Analytical, logical and sequential American thinkers make up the highest ranks of most major American information companies. These left-brain characteristics (rooting from an early industrial revolution world) are becoming hard on the typical American business’s pocketbook, but there are emerging options. China is now the number one English-speaking country in the world. Their knowledge of the English language, their population and their enormous capacity for linear, left-brain tasks make their services the obvious choice for U.S. companies who are looking to outsource to reduce costs.

Meanwhile, the U.S. is in-sourcing manufacturing and distribution operations from international companies. This means foreign companies are outsourcing the skills their domestic labor force is not cut out for. These foreign companies need right-brain, lateral thinking American workers to make all of their communications and deliverables culturally relevant for the Western market.

As author Tom Friedman puts it in his book, The World is Flat, this is a new, competitive frontier. Every member of a workforce has to use the strongest tool in their toolbox in order to compete. For the American workforce this means supporting training that focuses on pattern recognition, intuition and visualization. The most valuable U.S. workers are the people with skill sets that are extremely difficult to outsource: vision, lateral information processing, creativity, whole thinking, etc. (all extremely crucial traits of excellent management).

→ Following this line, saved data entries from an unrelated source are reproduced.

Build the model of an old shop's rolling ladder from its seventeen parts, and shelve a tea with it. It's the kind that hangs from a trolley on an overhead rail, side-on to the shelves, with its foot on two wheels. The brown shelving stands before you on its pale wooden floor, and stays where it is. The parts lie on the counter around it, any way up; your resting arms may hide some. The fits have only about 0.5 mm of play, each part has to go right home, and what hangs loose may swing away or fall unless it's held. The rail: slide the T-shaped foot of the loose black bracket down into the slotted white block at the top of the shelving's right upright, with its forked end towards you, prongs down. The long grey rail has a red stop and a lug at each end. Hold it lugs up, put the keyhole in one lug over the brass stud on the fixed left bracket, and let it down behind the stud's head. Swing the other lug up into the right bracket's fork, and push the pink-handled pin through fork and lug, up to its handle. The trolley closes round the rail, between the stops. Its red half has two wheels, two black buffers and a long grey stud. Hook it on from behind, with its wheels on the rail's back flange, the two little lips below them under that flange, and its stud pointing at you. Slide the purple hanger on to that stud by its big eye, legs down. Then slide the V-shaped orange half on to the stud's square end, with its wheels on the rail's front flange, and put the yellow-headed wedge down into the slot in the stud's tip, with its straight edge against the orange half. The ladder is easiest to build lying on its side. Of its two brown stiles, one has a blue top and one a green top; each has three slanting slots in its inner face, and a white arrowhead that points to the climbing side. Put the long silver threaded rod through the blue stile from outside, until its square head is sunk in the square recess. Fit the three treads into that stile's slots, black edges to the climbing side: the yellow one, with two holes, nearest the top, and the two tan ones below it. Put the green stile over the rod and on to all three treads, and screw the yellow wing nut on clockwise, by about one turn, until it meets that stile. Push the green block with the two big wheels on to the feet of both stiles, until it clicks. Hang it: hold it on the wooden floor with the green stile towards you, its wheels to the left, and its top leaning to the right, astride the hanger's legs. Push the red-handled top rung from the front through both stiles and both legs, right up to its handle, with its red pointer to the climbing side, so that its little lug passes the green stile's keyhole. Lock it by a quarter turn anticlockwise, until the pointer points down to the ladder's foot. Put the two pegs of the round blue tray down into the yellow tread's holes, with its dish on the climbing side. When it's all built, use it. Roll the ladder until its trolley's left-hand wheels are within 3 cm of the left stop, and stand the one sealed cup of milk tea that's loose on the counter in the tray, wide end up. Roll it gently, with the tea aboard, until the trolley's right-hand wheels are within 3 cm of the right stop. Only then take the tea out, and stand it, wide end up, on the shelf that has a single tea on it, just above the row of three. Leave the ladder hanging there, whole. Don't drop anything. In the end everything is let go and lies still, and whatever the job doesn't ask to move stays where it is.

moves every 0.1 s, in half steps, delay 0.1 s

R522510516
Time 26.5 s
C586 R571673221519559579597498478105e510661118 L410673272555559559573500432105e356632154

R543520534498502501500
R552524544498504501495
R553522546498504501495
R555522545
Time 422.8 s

Best-selling author Daniel Pink’s 2005 book A Whole New Mind – Why Right-Brainers Will Rule the Future and his new book Drive – The Surprising Truth About What Motivates Us offers a similar insight. He justifies his prediction based on the fact that while American companies can outsource low-level clerical, computer technology, and “knowledge worker” skills, it’s the creative, high-touch, high-concept, artistic skills that will be needed in the future. Pink suggests that:

“the defining skills of the previous era- the “left brain” capabilities that powered the Industrial Age—are necessary, but no longer sufficient. And the capabilities we once disdained or thought frivolous—the “right-brain” qualities of inventiveness, empathy, joyfulness, and meaning—increasingly will determine who flourishes and who flounders.”

Bottom line: The whole world is becoming one massive labor force!

Every organization absolutely requires a healthy balance of left- and right-brain-dominate thinkers so tasks get done (left brain) and so that the tasks that are being done are relevant (right brain). Don’t cultivate a company culture that favors one over the other. Instead, get the most out of your labor force.